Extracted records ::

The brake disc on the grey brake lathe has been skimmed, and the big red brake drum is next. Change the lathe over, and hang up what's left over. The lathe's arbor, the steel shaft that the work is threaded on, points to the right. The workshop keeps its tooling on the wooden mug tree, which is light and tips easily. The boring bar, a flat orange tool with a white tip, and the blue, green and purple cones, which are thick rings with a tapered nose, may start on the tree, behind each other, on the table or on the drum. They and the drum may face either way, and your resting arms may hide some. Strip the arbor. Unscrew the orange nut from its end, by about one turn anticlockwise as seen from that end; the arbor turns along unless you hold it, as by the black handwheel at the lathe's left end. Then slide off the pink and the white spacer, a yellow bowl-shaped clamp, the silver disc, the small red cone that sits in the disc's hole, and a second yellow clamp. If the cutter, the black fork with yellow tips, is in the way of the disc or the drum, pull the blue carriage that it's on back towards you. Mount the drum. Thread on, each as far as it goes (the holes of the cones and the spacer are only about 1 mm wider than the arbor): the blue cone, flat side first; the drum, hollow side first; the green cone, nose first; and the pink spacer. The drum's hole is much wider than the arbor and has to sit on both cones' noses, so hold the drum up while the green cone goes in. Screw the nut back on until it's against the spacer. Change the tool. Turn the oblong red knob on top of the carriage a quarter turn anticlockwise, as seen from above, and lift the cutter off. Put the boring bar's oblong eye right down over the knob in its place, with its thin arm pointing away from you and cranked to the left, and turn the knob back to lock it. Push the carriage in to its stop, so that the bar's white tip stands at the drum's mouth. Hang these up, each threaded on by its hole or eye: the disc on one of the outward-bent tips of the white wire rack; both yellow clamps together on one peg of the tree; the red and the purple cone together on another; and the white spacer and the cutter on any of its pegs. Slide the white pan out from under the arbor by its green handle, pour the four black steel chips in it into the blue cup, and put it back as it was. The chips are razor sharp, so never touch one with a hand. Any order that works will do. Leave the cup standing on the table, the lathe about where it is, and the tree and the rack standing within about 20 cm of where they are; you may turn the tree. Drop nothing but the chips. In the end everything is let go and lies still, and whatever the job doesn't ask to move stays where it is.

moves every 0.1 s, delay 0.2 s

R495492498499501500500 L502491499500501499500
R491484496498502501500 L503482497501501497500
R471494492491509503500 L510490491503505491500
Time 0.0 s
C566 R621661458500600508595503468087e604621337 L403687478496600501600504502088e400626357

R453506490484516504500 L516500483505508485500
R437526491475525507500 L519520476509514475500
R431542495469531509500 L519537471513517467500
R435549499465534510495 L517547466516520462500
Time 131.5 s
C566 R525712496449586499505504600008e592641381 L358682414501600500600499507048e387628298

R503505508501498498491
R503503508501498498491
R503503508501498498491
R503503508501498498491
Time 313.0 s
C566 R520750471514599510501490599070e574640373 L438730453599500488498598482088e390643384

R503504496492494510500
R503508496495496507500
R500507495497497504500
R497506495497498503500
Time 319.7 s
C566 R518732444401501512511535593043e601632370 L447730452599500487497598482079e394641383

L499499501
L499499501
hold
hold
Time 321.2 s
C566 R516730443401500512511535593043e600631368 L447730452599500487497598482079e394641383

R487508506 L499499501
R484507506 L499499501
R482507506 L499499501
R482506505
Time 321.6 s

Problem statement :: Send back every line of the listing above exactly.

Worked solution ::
The brake disc on the grey brake lathe has been skimmed, and the big red brake drum is next. Change the lathe over, and hang up what's left over. The lathe's arbor, the steel shaft that the work is threaded on, points to the right. The workshop keeps its tooling on the wooden mug tree, which is light and tips easily. The boring bar, a flat orange tool with a white tip, and the blue, green and purple cones, which are thick rings with a tapered nose, may start on the tree, behind each other, on the table or on the drum. They and the drum may face either way, and your resting arms may hide some. Strip the arbor. Unscrew the orange nut from its end, by about one turn anticlockwise as seen from that end; the arbor turns along unless you hold it, as by the black handwheel at the lathe's left end. Then slide off the pink and the white spacer, a yellow bowl-shaped clamp, the silver disc, the small red cone that sits in the disc's hole, and a second yellow clamp. If the cutter, the black fork with yellow tips, is in the way of the disc or the drum, pull the blue carriage that it's on back towards you. Mount the drum. Thread on, each as far as it goes (the holes of the cones and the spacer are only about 1 mm wider than the arbor): the blue cone, flat side first; the drum, hollow side first; the green cone, nose first; and the pink spacer. The drum's hole is much wider than the arbor and has to sit on both cones' noses, so hold the drum up while the green cone goes in. Screw the nut back on until it's against the spacer. Change the tool. Turn the oblong red knob on top of the carriage a quarter turn anticlockwise, as seen from above, and lift the cutter off. Put the boring bar's oblong eye right down over the knob in its place, with its thin arm pointing away from you and cranked to the left, and turn the knob back to lock it. Push the carriage in to its stop, so that the bar's white tip stands at the drum's mouth. Hang these up, each threaded on by its hole or eye: the disc on one of the outward-bent tips of the white wire rack; both yellow clamps together on one peg of the tree; the red and the purple cone together on another; and the white spacer and the cutter on any of its pegs. Slide the white pan out from under the arbor by its green handle, pour the four black steel chips in it into the blue cup, and put it back as it was. The chips are razor sharp, so never touch one with a hand. Any order that works will do. Leave the cup standing on the table, the lathe about where it is, and the tree and the rack standing within about 20 cm of where they are; you may turn the tree. Drop nothing but the chips. In the end everything is let go and lies still, and whatever the job doesn't ask to move stays where it is.

moves every 0.1 s, delay 0.2 s

R495492498499501500500 L502491499500501499500
R491484496498502501500 L503482497501501497500
R471494492491509503500 L510490491503505491500
Time 0.0 s
C566 R621661458500600508595503468087e604621337 L403687478496600501600504502088e400626357

R453506490484516504500 L516500483505508485500
R437526491475525507500 L519520476509514475500
R431542495469531509500 L519537471513517467500
R435549499465534510495 L517547466516520462500
Time 131.5 s
C566 R525712496449586499505504600008e592641381 L358682414501600500600499507048e387628298

R503505508501498498491
R503503508501498498491
R503503508501498498491
R503503508501498498491
Time 313.0 s
C566 R520750471514599510501490599070e574640373 L438730453599500488498598482088e390643384

R503504496492494510500
R503508496495496507500
R500507495497497504500
R497506495497498503500
Time 319.7 s
C566 R518732444401501512511535593043e601632370 L447730452599500487497598482079e394641383

L499499501
L499499501
hold
hold
Time 321.2 s
C566 R516730443401500512511535593043e600631368 L447730452599500487497598482079e394641383

R487508506 L499499501
R484507506 L499499501
R482507506 L499499501
R482506505
Time 321.6 s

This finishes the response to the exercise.